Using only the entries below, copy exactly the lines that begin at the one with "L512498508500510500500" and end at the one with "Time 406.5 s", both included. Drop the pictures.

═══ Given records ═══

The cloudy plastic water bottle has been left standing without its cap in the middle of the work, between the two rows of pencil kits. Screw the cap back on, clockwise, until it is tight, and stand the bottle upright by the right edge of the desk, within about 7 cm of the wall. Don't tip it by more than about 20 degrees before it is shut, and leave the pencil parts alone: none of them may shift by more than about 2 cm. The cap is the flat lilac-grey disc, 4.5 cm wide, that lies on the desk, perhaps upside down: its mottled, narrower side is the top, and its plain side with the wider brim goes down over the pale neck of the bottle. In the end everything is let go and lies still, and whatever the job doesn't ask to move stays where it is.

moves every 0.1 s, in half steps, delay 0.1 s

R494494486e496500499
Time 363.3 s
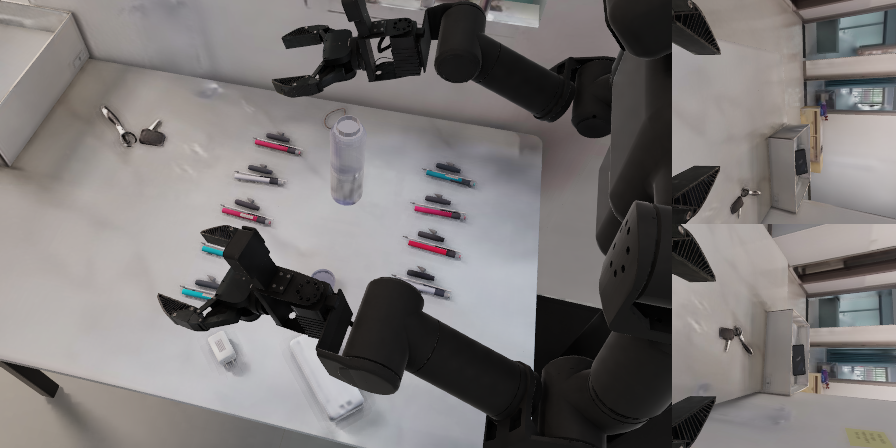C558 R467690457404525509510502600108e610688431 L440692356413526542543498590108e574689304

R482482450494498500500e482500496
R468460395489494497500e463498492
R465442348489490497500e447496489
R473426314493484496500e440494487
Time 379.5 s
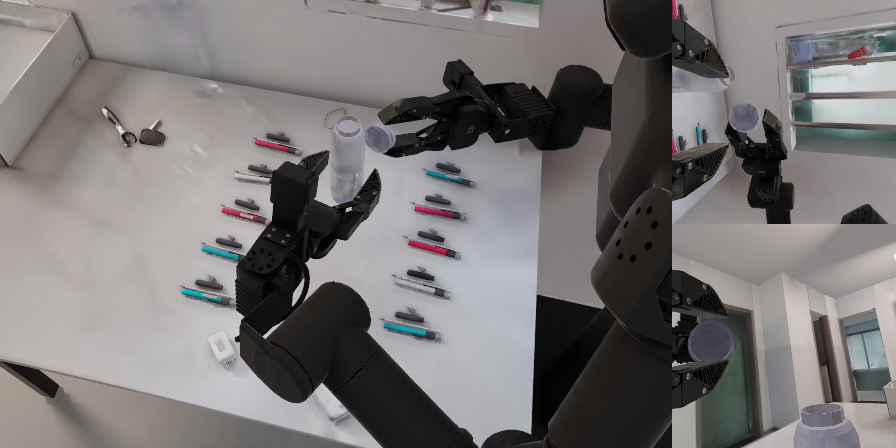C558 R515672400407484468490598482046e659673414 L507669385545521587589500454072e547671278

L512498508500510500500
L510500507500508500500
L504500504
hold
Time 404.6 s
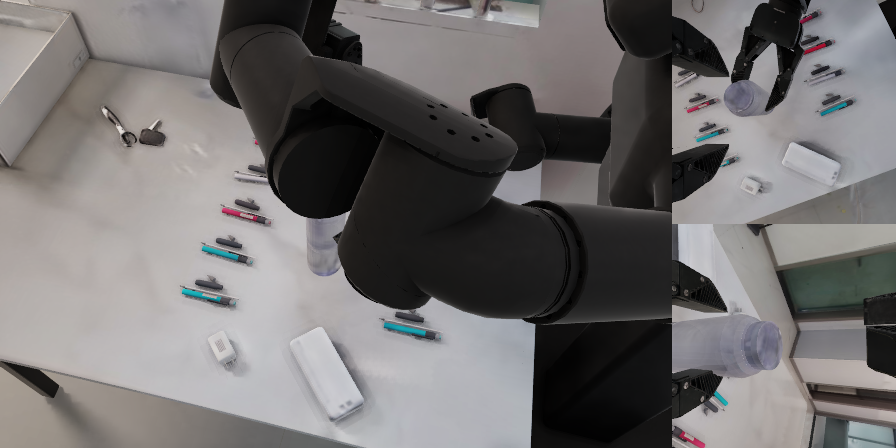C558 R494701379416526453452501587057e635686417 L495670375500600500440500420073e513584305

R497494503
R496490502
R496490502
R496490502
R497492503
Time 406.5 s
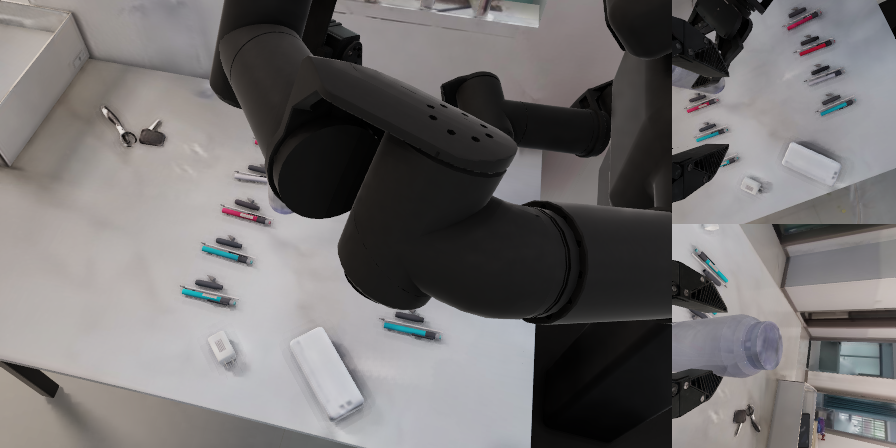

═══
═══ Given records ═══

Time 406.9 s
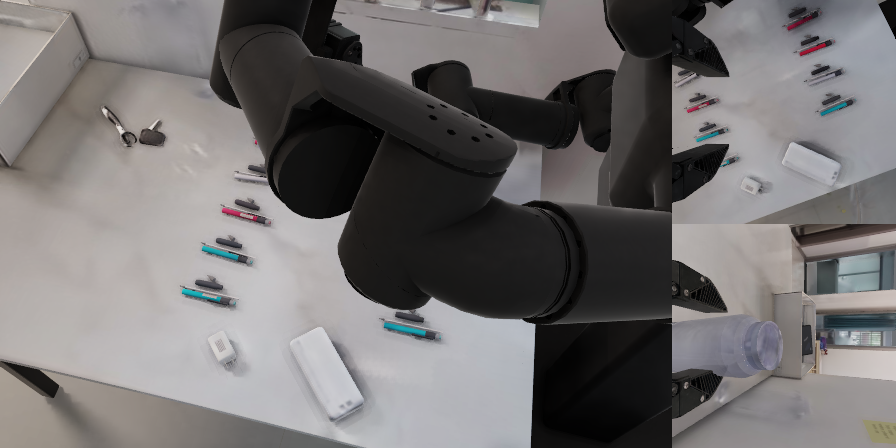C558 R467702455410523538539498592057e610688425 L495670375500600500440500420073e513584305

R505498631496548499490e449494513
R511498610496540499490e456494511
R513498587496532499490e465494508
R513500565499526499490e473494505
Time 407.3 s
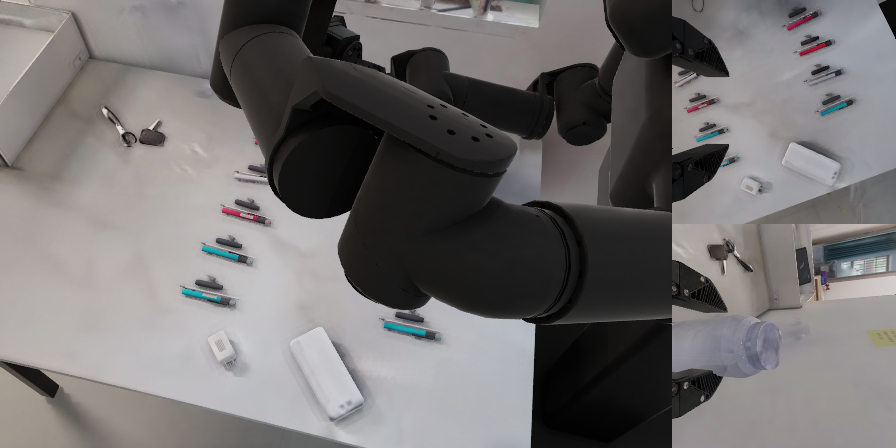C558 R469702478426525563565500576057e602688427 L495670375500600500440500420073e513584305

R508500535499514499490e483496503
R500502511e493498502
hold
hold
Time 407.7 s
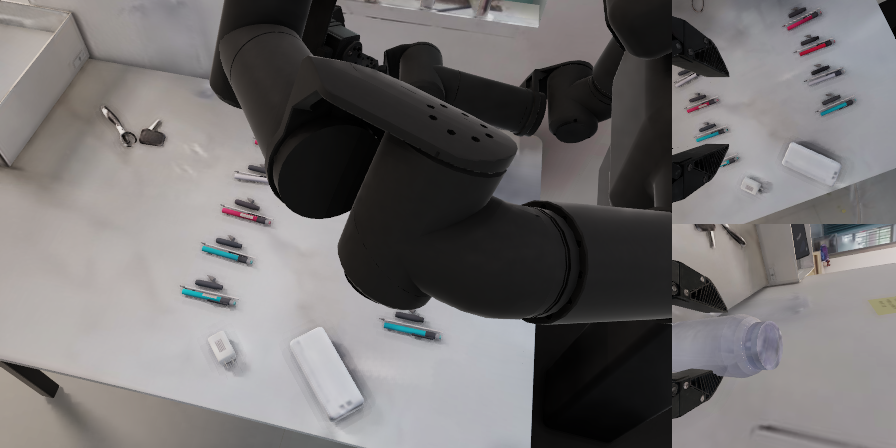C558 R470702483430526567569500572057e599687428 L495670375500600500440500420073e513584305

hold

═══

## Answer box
L512498508500510500500
L510500507500508500500
L504500504
hold
Time 404.6 s
C558 R494701379416526453452501587057e635686417 L495670375500600500440500420073e513584305

R497494503
R496490502
R496490502
R496490502
R497492503
Time 406.5 s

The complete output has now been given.